Tønsberg FIK
- Full name: Tønsberg Friidrettsklubb
- Founded: 25 November 1981
- Ground: Greveskogen idrettspark Tønsberg

= Tønsberg FIK =

Norwegian sports club

Tønsberg Friidrettsklubb is a Norwegian track and field club from Tønsberg, Vestfold.

==Organization==
On 25 November 1981 it was established as a merger of the athletics departments of Tønsbergs TF with IF Tønsberg-Kameratene. This was the fifth attempt to conduct such a merger; the previous attempts had all stranded. The club hosted the Norwegian Championships in 1993. The home field is Greveskogen.

==National champions==
The club has been successful in distance running. In the 3000 metres steeplechase Morten Rønnekleiv became national champion in 1989, 1990 and 1992, and world-class skier Anders Aukland won silver and bronze medals in 1993, 1994 and 2001. Aukland also became 5000 metres champion in 1995, and won silver in 1994. Rønnekleiv became national champion in cross-country running in 1988 and 1990 (3 km). Roy Andersen became national marathon champion in 1987 and half marathon champion in 1988. He won the 5000 metres silver medals in 1982 and 1983, won the 10,000 metres silver in 1982, and a bronze in 1985. In cross-country running Andersen became national champion in 1982, 1985 and 1986 with a silver in 1988 (10 km), and in this distance Aukland won a silver and bronze in 2003 and 2006.
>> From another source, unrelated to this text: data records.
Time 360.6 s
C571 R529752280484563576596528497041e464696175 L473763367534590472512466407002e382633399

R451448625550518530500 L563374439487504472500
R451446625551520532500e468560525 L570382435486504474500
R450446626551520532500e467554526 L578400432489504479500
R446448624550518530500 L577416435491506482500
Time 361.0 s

The club is also known for their throwers. Then-national record holder Richard Olsen won the hammer throw in 1982 and 1983, and a bronze in 1984; Knut Vikne won the bronze in 2000. Arne Pedersen won the shot put gold and the discus throw bronze in 1985; Trond Ulleberg won the shot put silver in 1983. For women, Marianne Thorsen won a shot put bronze in 1988 and discus bronzes in 1985 and 1987. Birgit Brosø won the shot put silver and bronze in 1990 and 1993, and a heptathlon silver in 1993. Katharina Hopen has won the club's only javelin throw medal to date, a silver in 1990.
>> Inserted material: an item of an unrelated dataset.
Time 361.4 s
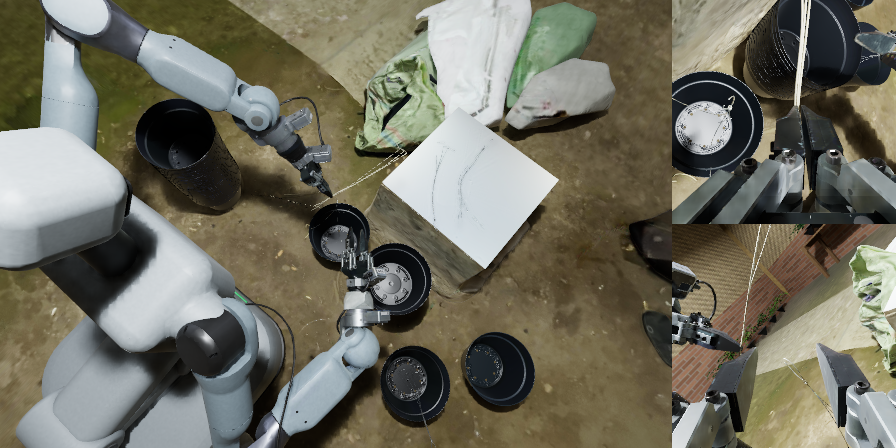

In sprints, Lisbeth Pettersen (née Andersen) is the most prominent. She became national 400 metres champion in 1987, 1988, 1989 and 1990, and won three other medals. She won a 200 metres bronze in 1987. Jon Nicolaisen won silver medals in the 400 metres hurdles in 1985 and 1990, and a bronze in 1988. In the jumps, Thomas Røkenes won a high jump silver medal in 1992. Marianne Vikne won silver medals in 1984, 1985 and 1995 and a bronze in 1993. Harald Vikne won the silver medals in the standing long jump and decathlon in 1990, the bronze medal in the long jump in 1989, Even Hytten won the decathlon in 1991.